Australia’s new Aboriginal and Torres Strait Islander Social Justice Commissioner, Katie Kiss, commenced her role on Wednesday.

Ms Kiss was announced as the new Commissioner last month, replacing outgoing commissioner, June Oscar.

The proud Kaanju and Birri/Widi woman said her immediate focus will be to meet with First Nations communities around the country, hearing their perspectives on the most pressing matters facing their people.

“If we are going to improve the lives of First Nations Peoples, and if we are serious about reconciliation, healing, and unifying the nation, the voices of First Nations Peoples must be front and centre,” Commissioner Kiss said.
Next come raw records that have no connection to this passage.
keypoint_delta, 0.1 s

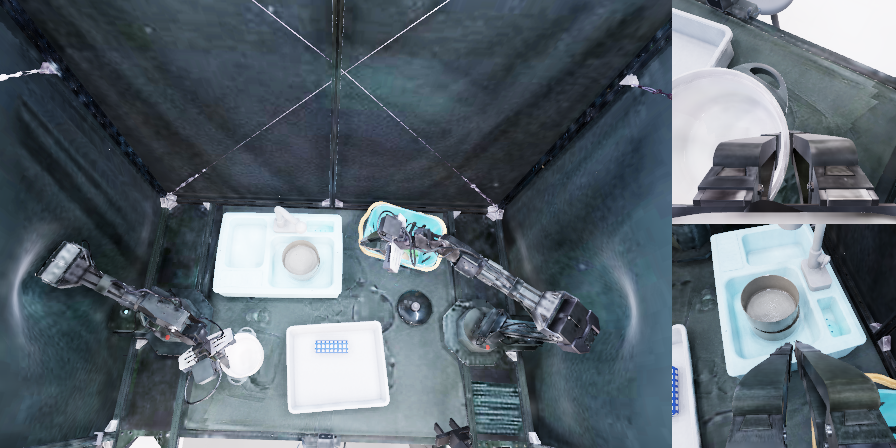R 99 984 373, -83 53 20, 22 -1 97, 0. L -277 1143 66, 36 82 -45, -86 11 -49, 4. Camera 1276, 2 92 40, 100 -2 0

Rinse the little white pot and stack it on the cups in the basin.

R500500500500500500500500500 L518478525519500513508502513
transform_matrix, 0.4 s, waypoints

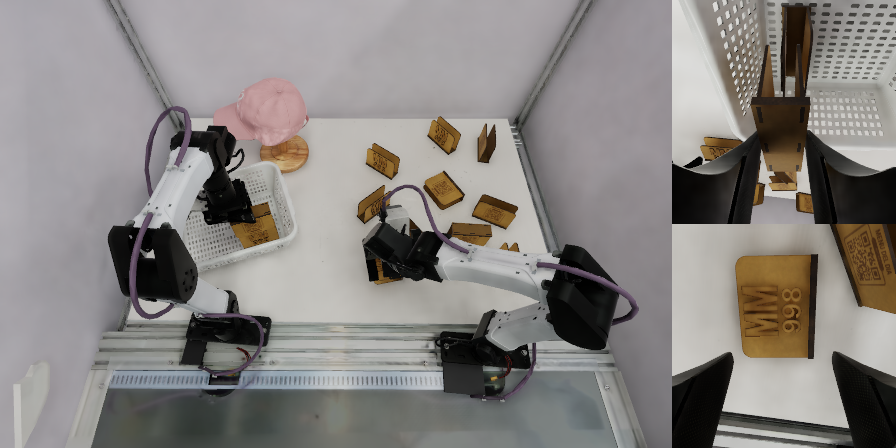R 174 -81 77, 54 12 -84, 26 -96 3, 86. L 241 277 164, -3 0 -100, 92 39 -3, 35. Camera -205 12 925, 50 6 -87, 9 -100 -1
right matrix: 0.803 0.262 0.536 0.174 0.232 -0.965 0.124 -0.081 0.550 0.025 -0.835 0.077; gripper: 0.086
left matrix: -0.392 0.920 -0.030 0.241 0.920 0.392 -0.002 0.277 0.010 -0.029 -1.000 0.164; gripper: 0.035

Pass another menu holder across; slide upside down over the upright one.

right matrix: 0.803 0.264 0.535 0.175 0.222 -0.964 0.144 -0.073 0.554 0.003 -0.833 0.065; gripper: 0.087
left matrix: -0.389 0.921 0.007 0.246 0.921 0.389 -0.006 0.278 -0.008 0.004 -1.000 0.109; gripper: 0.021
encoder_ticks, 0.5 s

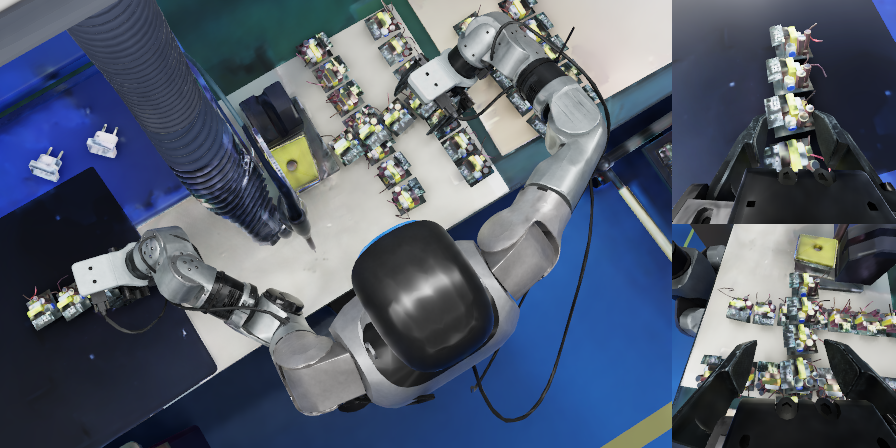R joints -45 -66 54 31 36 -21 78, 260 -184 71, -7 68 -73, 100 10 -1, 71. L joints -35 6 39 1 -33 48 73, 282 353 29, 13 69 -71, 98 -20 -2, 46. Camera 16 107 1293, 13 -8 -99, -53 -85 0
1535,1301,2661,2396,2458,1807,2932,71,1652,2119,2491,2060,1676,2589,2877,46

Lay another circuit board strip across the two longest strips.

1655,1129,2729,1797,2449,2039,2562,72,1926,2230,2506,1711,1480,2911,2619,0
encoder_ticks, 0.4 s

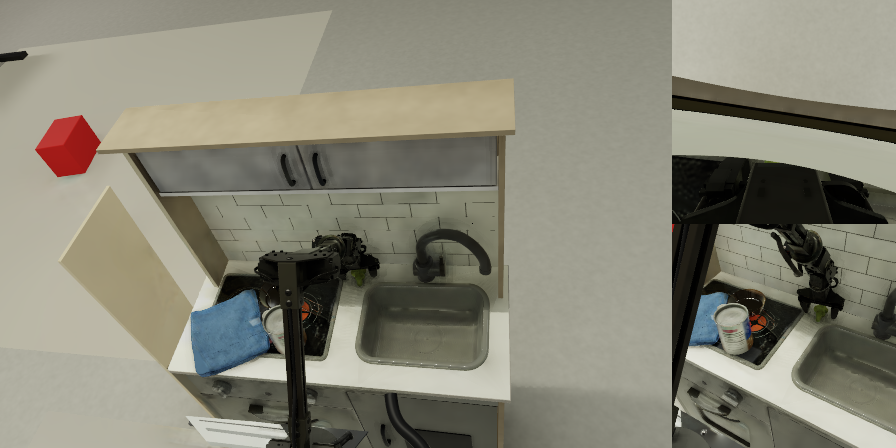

“I want to hear what communities think their priorities are, whether it be about Closing the Gap, youth justice reform, Native Title, truth-telling and treaty, or combatting racism and other structural barriers. 

“There is so much work to do and conversations to continue having. We need to elevate and empower our People, and this must be done together.”

Previous to her current role, Ms Kiss held numerous government positions in her home state of Queensland.

She was Executive Director of the Interim Truth and Treaty Body supporting Queensland’s Path to Treaty and held senior positions in the Queensland Government, including Chief of Staff to the Minister for Seniors, Disability Services and Aboriginal and Torres Strait Islander Partnerships and Senior Advisor to the Deputy Premier.

“It is a real honour to take on this role, following the legacy left by the five Social Justice Commissioners who have served over the last 30 years, since Mick Dodson was appointed in 1993 in response to the Royal Commission into Aboriginal Deaths in Custody,” Commissioner Kiss said.

“I’m also proud to be the second woman to hold this position, following the completion of June Oscar AO’s term.”

Ms Kiss’ commencement as Commissioner coincides with the 15th anniversary of Australia endorsing the United Nations Declaration on the Rights of Indigenous Peoples.

Australia initially voted against the Declaration at the UN General Assembly in 2007.

“Having been part of the team at the Australian Human Rights Commission that helped facilitate this important step in building Australia’s human rights framework, a key focus of mine will be to see the Declaration fully implemented across our country to better protect and progress the rights of First Nations People,” she said.

The Aboriginal and Torres Strait Islander Social Justice Commissioner is a statutory position relating to the human rights of Aboriginal and Torres Strait Islander people.

This includes undertaking research and education projects to promote respect for, and the enjoyment and exercise of human rights by Indigenous Australians.

Ms Kiss said she is eager to make meaningful progress in addressing systemic and structural discrimination experienced by First Nations communities.

“I look forward to working with my fellow Commissioners at the Australian Human Rights Commission, as well as state and territory counterparts, our Elders, community organisations and advocates, business, health and media sectors, and governments, to champion the empowerment of our people,” Commissioner Kiss said.